Do step changes in pressure and rate correlate with each other?

  • A sharp increase in rate should correspond to a sharp decrease in pressure, and vice versa.
  • The response to a step change should be immediate and not gradual.

Reasons for inconsistencies:

Incorrect pressure

  • The pressure may have been measured on the other side of the choke / valve.
  • A change in liquid holdup in the wellbore.
  • At high drawdown, the rate becomes insensitive to pressure changes. For additional information, see the percentage drawdown plot. If changes in pressure are not reflected in the rate data, this may not be a cause for concern.
  • Pressures may be measured every minute, but reported daily. An average daily rate is meaningful, but an average daily pressure is not.
Incorrect rate
  • The rate may be averaged from group metering.
  • The rate may be a daily or monthly average.
  • Unreported liquid production from a gas well.

Time periods

  • If the data in different time periods is inconsistent, the data in the low-flow-rate region is more likely to be in error.

Is the general trend in the rate reflected in the pressure, and vice versa?

  • If the rate is disrupted but comes back to the original trend, the pressure should also return to its original trend.
  • If there is a change in the rate trend, the change in the pressure trend should be consistent with these bulleted items.)

Reasons for inconsistencies:

  • A change in operations (for example, location of pressure measurement, metering, etc.).
  • Tubing change-outs, hydraulic fractures, work-overs, recompletions, etc.
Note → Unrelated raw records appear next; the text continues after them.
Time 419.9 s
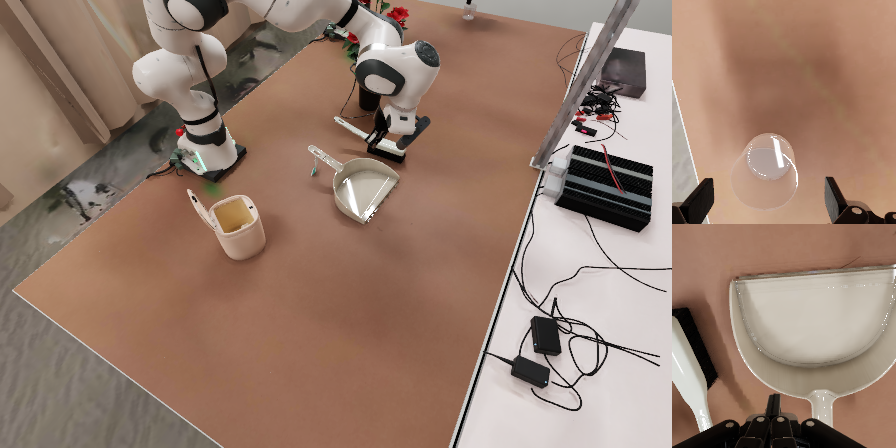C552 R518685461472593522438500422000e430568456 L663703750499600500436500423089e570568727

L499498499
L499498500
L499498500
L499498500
The Blasingame, NPI, FMB rate, and FMB pressure plots tend to be better suited for this diagnosis.

Is the production rate and pressure data stable?

  • Unstable rates indicate slugging, even though no water is reported.
  • Sometimes rates are smoothed by reporting an average day rate.
  • Sometimes pressure data is smoothed for supervisory control and data acquisition (SCADA) systems.
  • These smoothing actions obscure fluctuations.

Reasons for inconsistencies:

  • Liquid production may only be measured at the plant, and not at the well.
  • Often water production is not properly reported.
  • Liquid loading in the wellbore.
  • The WGR & water rate plot provides further insight.
  • The Turner rate plot is a valuable diagnostic tool.
  • Sandface pressures can fluctuate, even though wellhead pressures are smooth. This is due to the multiphase calculations of sandface pressures.

Is the rate and pressure data smooth, continuous, and free of scatter?

  • Outliers can create a false unit slope (which suggests boundary-dominated flow) on typecurves that use the concept of "material balance time".
  • Interpolation of missing pressures is often misleading.
  • If the reported data appears too smooth, it is possible that interpolations are used, instead of measurements.

Reasons for inconsistencies:

  • Pressure and rate data often contain outliers. This scatter can be removed from the production dataset using a median filter.
  • Sometimes failing to exclude these outliers can result in false conclusions about the reservoir, because they tend to line up on a unit slope on a typecurve log-log plot. For additional information, see the Blasingame plot.
  • These outliers can be recognized because they are sparse.
  • Linear interpolation or averaging of pressures is not a true representation of reservoir characteristics.
  • The rule of thumb is that if the data appears too straight, it is most likely incorrect, not measured, or interpolated.